Dr Jill Miller, CIPD Adviser, says: Our research reveals the value fit notes can have in promoting good quality conversations between managers and their employees, which has a positive impact on the management of absence.

 

However, the survey suggests the fit note has yet to have a real impact on reducing absence levels. With the future in mind, Dr Miller went on to predict, it may well take five years or so before the fit note is consistently used effectively and viewed more favourably by GPs, employers and employees, to support early and lasting returns to work.

 

So how is your management of absence due to illness structured, focussed and supportive or lax, inconsistent and occasionally bullish?

 

The basics are always worth revisiting and here a couple of key points for managers to keep in mind:

 

1) Managers are not doctors

Even if you do happen to be medically-qualified, you're not being paid to pronounce on employee health.

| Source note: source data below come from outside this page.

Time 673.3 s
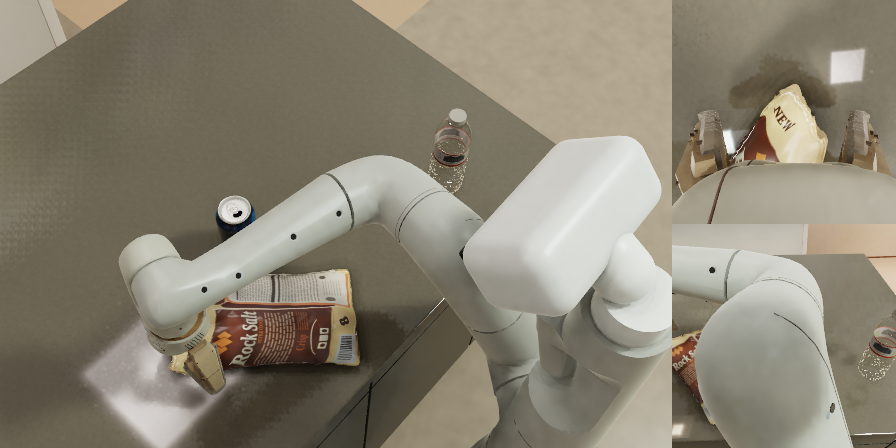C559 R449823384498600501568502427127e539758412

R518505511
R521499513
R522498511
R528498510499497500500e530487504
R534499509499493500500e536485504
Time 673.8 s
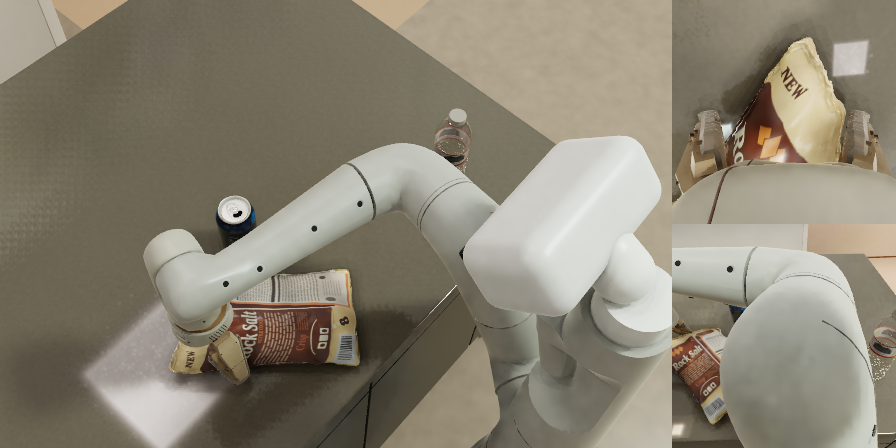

So, bottom line, whatever your opinion keep it to yourself. It's a waste of time disagreeing with the GP and other specialists and should the worst happen, a tribunal won favour your views over theirs. Stick to what is within your remit: the level and frequency of absence and the impact it has on the workplace.

 

2) Managing absence is never personal

Whatever you think of the poorly individual, whatever your privately-held opinion of their illness (see point #1 above), keep it objective, follow the agreed procedures.

 

 

The basic principle is that any business cannot indefinitely afford to pay people not to be at work.

 

 

Hence a policy of supporting people to return as soon as their health allows. And if, over time, a person is too ill to be at work doing the job they were recruited to, then it's not their fault; equally an employer may need to regretfully either find them different work that they can do, or let them go completely.

 

 

Nothing personal, just objective circumstances.

 

So, when managing absence, do be supportive and flexible, but don't lose objectivity and your grasp of the wider picture. Have clear, fair procedures in place and then follow them.

 

The full CIPD/Simply Health survey report is available free on registration (also free) at the CIPD website.